2.1. Minimal versions of the above:

    A. The minimal user tools are an http server and client.  Use
    appropriate tooling to support generating and receiving hundreds to
    thousands of simultaneous requests.

    B. The minimal network manager is probably chutney.  It needs the
    ability to export information about networks, to "wait until
    bootstrapped", to export information about servers, and so on.  Its
    network list needs to turn into a database of named networks.

    C. Testcases need to be independent, and ideally abstracted.  They
    shouldn't run in-process with chutney.  For starters, they can
    duplicate the current functionality of test-network and of dgoulet's
    hidden service tests.  Probing for features can be keyword-based.
    reporting results can use some logging framework.
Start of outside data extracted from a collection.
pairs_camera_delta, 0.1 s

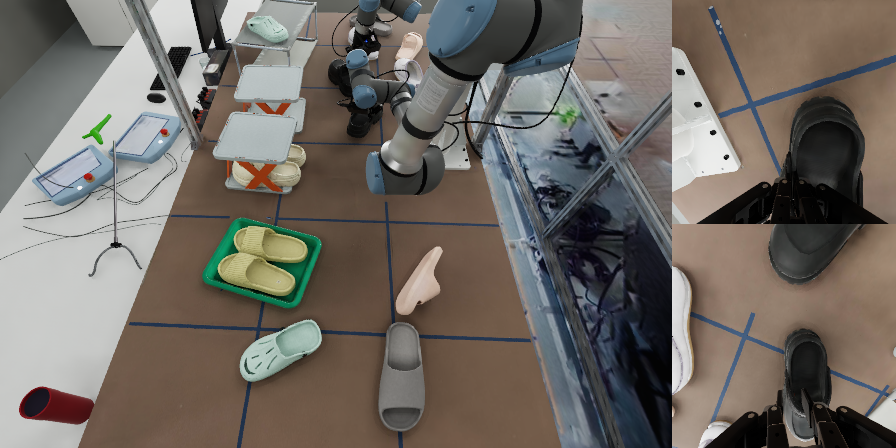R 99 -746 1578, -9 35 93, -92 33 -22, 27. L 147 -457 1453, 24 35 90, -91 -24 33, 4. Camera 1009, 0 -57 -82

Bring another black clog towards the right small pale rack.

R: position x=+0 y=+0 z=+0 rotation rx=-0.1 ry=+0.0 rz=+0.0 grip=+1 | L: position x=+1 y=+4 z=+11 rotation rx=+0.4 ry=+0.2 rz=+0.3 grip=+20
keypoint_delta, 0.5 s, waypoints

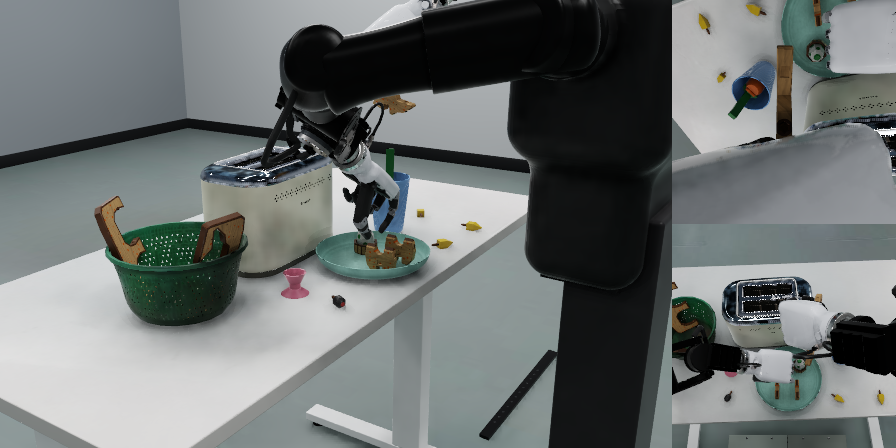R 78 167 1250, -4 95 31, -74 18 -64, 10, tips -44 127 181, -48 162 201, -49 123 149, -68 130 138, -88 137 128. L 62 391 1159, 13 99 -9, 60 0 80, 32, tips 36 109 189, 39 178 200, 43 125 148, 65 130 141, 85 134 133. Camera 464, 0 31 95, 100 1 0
    D. The test driver can do its initial matching by keyword tags
    exported by the other objects.  It should treat testcases and
    networks as abitrary subprocesses that it can launch, so that they
    can be written in any language.

3. A short inventory of use-cases

- Voting
- Controllers
- HS
  * IP+RP up/down
  * HSDir up/down
  * Authenticated HS
- Bad clients
  * Wrong handshake
  * Wrong desc.
- Bad relays
  * dropping cells/circ/traffic
  * BAD TLS
- Pathing
  * Does it behaves the way we think?
  * 4 hops for HS
- Relay
  * Up/Down
  * Multiple IPs for a single key
  * OOM handling
  * Scheduling
- Client
  * Does traffic goes through?
    - For HS and Exit
  * DNS testing
    - Caches at the exit
  * Stream isolation using n SocksPort
  * AddressMap

4. Longer-term

   We might look into using "The Internet" (no, not that one. The one
   at https://github.com/nsec/the-internet) on Linux to simulate latency
   between nodes.

   When designing tools and systems, we should do so with an eye to
   migrating them into shadow.

   We should refactor or adapt chutney to support using stem, to take
   advantage of stem's improved templating and control features, so
   we can better inspect running servers.  We should probably retain the
   original hands-off non-controller chutney design too, to better
   detect heisenbugs.

5. Immediate steps

   - Turn the above into a work plan.

   - Specify initial interfaces, with plan for migration to better ones
     once we have more experience.

   - Identify current chutney and test-network issues standing in the
     way of reliably getting current tests to work.

   - Refactor our current integration tests to the above framework.